Ausgaben für Essen drastisch gekürzt

Dass er jetzt jährlich nur noch umgerechnet 73.000 Euro statt knapp 85.000 Euro wie zu Beginn seiner Arbeit am Hof für die Gaumenfreuden seiner royalen Arbeitgeber verbrutzeln und verbraten darf, stellt den an Vier-Sterne-Niveau gewohnten Koch vor enorme Herausforderungen: "Die Königin und der Prinz sitzen ja weiter jeden Tag um 13 Uhr am Mittagstisch und erwarten ihre drei oder vier Gänge."

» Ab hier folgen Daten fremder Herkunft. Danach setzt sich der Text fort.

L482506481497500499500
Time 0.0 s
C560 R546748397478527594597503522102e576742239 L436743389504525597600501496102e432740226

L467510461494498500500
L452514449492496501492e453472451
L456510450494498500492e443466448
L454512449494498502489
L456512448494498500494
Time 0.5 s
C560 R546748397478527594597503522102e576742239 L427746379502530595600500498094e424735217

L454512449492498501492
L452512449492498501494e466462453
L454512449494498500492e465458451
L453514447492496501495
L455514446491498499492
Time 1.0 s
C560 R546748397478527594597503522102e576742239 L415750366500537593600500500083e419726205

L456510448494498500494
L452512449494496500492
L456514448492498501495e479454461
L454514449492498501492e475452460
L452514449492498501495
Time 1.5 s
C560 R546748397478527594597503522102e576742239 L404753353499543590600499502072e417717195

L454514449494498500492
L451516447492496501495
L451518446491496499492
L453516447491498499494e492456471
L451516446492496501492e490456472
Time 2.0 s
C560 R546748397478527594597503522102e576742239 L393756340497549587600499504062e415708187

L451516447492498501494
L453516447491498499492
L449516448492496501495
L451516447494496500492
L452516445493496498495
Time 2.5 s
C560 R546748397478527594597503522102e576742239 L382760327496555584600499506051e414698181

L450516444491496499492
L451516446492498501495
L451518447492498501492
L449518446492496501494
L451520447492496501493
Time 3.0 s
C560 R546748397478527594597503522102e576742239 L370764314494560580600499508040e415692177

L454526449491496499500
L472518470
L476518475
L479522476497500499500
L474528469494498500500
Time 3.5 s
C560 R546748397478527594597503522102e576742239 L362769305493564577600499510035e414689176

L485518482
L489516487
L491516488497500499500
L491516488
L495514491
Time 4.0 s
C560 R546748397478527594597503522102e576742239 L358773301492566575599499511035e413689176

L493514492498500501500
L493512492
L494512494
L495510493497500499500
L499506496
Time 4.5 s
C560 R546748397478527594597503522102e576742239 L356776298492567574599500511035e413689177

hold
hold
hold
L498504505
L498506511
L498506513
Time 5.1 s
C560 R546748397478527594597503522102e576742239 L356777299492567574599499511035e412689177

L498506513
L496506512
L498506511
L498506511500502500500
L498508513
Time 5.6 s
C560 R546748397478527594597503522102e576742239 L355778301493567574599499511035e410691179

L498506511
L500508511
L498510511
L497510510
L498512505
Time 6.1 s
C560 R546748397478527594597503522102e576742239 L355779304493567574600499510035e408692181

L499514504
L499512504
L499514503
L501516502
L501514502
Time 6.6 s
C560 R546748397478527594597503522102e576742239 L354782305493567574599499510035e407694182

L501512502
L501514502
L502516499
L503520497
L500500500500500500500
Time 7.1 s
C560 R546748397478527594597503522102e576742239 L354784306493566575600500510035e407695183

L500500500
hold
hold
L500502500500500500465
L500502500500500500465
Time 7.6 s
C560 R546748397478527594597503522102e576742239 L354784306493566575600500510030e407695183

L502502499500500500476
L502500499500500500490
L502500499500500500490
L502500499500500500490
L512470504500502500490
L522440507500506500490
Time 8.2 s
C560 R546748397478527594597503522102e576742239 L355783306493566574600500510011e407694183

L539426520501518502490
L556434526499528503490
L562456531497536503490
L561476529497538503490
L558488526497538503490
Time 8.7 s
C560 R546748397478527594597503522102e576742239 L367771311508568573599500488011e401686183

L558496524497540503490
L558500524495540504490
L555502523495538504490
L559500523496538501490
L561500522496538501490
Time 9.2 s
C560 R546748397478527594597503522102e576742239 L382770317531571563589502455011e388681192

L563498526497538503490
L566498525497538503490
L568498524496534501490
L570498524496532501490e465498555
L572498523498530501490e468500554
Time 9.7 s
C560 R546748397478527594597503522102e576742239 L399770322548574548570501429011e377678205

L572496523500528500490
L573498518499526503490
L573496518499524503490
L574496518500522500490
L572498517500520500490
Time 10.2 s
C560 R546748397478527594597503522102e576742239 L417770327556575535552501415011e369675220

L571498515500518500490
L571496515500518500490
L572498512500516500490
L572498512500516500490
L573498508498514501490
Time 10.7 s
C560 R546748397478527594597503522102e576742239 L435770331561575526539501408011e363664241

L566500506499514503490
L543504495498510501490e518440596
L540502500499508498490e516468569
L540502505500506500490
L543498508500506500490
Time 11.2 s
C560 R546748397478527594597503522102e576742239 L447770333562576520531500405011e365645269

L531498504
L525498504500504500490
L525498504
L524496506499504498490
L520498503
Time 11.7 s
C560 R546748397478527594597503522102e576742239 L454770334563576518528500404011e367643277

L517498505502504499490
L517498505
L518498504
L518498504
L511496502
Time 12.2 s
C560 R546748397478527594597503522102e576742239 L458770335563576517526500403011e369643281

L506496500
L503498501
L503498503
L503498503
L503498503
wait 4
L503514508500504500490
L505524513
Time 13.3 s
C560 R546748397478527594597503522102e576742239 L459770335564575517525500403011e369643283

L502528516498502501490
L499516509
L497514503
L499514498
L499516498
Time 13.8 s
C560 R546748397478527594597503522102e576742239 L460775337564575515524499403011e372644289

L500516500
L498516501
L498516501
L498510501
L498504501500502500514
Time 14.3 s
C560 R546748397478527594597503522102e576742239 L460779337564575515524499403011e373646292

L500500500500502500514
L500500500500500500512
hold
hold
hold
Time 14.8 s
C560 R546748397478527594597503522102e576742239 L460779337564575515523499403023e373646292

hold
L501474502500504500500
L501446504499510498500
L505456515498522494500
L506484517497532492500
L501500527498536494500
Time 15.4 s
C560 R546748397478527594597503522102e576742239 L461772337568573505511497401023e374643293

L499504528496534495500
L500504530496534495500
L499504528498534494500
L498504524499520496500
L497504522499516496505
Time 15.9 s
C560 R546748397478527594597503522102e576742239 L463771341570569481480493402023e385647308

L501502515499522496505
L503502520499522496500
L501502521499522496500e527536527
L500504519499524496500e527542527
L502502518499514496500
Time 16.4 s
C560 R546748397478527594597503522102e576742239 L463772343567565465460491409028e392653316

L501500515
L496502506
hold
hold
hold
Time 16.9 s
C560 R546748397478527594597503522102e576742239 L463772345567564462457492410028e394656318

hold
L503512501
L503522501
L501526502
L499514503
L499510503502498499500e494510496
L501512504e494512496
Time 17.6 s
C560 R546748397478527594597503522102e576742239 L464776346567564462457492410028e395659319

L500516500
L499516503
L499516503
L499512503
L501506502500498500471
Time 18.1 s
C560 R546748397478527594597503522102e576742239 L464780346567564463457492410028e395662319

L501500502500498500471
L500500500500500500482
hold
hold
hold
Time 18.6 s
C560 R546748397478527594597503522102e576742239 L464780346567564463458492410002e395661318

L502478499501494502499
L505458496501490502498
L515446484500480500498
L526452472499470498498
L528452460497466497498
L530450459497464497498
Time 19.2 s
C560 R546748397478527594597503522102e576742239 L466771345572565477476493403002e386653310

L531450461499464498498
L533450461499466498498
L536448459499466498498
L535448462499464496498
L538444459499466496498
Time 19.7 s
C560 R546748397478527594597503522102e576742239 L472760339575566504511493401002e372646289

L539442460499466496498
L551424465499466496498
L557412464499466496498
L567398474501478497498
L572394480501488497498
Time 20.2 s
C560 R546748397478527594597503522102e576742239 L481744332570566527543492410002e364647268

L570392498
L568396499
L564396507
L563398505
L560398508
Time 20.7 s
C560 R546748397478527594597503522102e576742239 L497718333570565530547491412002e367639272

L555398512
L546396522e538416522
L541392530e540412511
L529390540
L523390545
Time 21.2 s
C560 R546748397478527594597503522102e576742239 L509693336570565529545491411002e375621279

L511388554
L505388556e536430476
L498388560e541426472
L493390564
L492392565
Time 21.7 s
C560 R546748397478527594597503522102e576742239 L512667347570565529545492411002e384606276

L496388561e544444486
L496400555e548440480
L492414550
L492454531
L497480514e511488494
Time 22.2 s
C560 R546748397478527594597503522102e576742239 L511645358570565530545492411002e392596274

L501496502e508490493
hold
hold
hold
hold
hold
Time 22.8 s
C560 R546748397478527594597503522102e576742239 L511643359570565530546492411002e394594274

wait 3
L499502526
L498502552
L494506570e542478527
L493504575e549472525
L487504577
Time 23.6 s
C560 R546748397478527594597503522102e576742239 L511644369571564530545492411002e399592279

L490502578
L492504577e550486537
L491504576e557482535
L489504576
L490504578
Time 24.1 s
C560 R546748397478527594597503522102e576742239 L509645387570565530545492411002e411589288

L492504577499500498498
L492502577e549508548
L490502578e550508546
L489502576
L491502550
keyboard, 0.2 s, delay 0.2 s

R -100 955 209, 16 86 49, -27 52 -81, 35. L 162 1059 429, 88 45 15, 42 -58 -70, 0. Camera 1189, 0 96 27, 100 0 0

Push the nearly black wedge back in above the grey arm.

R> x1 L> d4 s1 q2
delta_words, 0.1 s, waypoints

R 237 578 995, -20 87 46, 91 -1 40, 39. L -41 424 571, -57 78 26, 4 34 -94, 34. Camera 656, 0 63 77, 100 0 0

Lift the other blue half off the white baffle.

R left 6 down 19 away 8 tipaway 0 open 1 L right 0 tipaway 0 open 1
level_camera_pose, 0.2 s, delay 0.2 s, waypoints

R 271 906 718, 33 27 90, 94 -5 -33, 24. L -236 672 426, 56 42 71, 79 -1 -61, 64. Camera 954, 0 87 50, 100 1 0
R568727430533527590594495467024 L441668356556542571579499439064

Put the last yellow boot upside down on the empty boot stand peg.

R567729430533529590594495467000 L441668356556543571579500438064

Bitter stößt ihm dabei auch auf, dass die Sparbemühungen am Hof auf dem Rücken des Dienstpersonals ausgetragen würden. Laut "Ekstra Bladet" beträgt sein Gehalt 19.773 Kronen (2670 Euro), damit würde Kondo im reichen Dänemark eindeutig zu den "armen Schluckern" gerechnet werden. Und tatsächlich hatte es mehrfach in den letzten Jahren öffentlich Konflikte wegen der ausgeprägt niedrigen Bezahlung des Hofpersonals gegeben.

Zum Chefkoch degradiert

Hofmarschall Ullerup hatte Kondo unlängst vom obersten "Küchenchef" zum bloßen "Chefkoch" degradiert und das mit mangelhafter Einhaltung der Finanzvorgaben begründet. Schikaniert fühlt sich der Koch von seinem Chef auch durch die Bemerkung: "Ihr Asiaten löst Probleme ja auf eure Art." Er habe nichts gegen freundliche Witzeleien seiner zwei Mitköche und drei Küchenassistenten in Richtung "Na du Schlitzauge". Wenn ein Chef ihn aber als "Asiate" abkanzele, sei das eine Kränkung. Der Hof lehnte wie üblich bei Personalangelegenheiten jeden Kommentar ab.